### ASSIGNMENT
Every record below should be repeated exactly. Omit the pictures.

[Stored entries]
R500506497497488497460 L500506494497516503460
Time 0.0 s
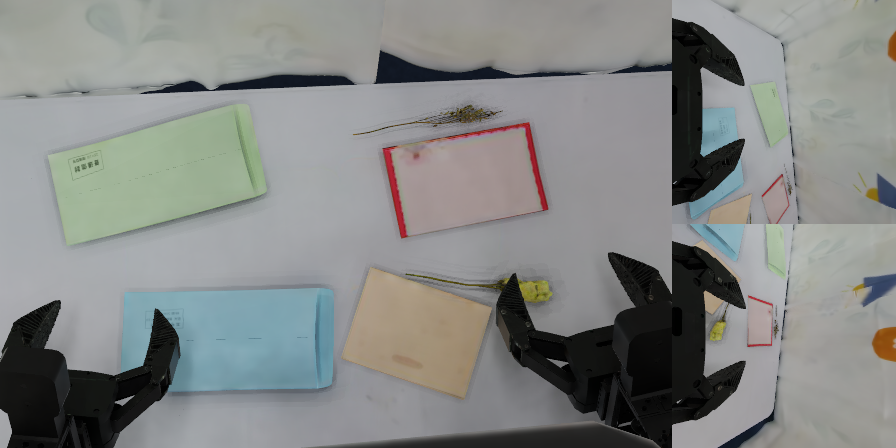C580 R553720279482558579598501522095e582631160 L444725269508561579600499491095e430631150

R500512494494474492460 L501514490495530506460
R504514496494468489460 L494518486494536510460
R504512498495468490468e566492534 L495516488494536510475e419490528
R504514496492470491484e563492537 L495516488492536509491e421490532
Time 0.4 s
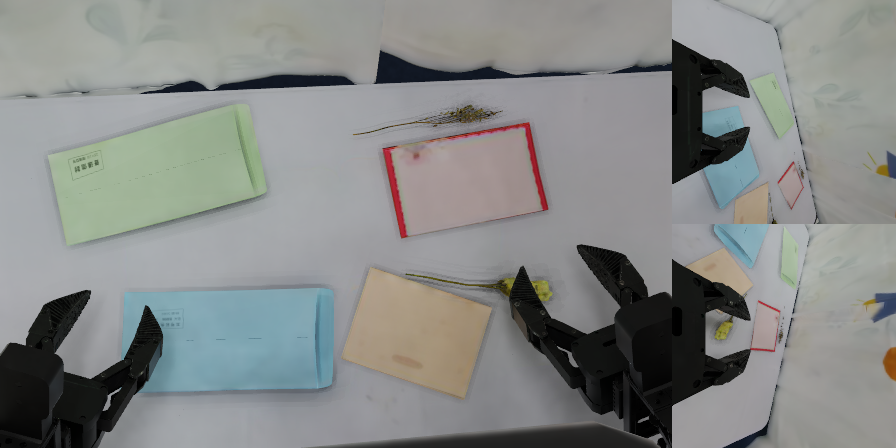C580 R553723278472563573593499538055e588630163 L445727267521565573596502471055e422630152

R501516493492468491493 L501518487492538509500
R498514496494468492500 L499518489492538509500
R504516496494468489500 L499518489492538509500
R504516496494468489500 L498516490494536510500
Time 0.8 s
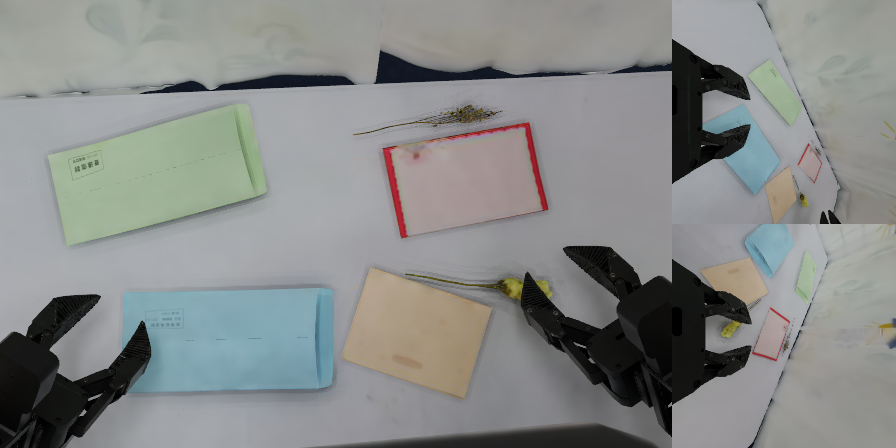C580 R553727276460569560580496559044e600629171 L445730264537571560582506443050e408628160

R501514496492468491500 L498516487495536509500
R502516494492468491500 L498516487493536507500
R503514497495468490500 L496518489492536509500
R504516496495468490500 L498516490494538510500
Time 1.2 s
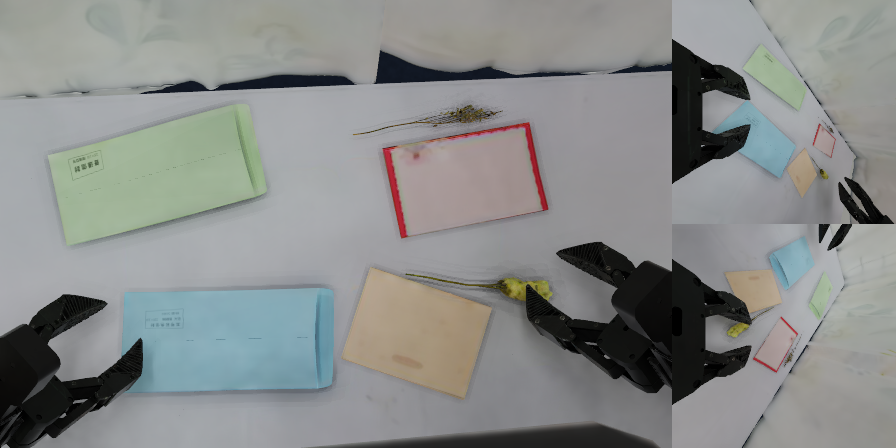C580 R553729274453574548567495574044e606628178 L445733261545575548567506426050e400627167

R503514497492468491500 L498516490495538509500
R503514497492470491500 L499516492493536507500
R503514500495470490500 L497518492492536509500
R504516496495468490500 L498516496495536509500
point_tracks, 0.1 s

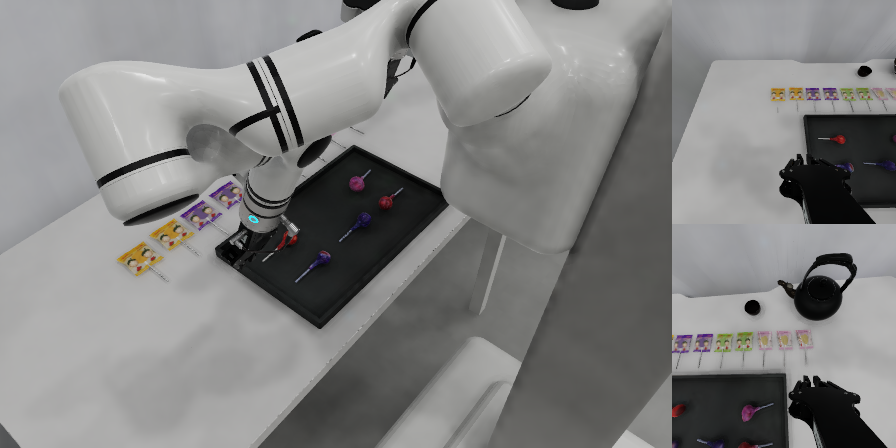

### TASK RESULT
R500506497497488497460 L500506494497516503460
Time 0.0 s
C580 R553720279482558579598501522095e582631160 L444725269508561579600499491095e430631150

R500512494494474492460 L501514490495530506460
R504514496494468489460 L494518486494536510460
R504512498495468490468e566492534 L495516488494536510475e419490528
R504514496492470491484e563492537 L495516488492536509491e421490532
Time 0.4 s
C580 R553723278472563573593499538055e588630163 L445727267521565573596502471055e422630152

R501516493492468491493 L501518487492538509500
R498514496494468492500 L499518489492538509500
R504516496494468489500 L499518489492538509500
R504516496494468489500 L498516490494536510500
Time 0.8 s
C580 R553727276460569560580496559044e600629171 L445730264537571560582506443050e408628160

R501514496492468491500 L498516487495536509500
R502516494492468491500 L498516487493536507500
R503514497495468490500 L496518489492536509500
R504516496495468490500 L498516490494538510500
Time 1.2 s
C580 R553729274453574548567495574044e606628178 L445733261545575548567506426050e400627167

R503514497492468491500 L498516490495538509500
R503514497492470491500 L499516492493536507500
R503514500495470490500 L497518492492536509500
R504516496495468490500 L498516496495536509500
point_tracks, 0.1 s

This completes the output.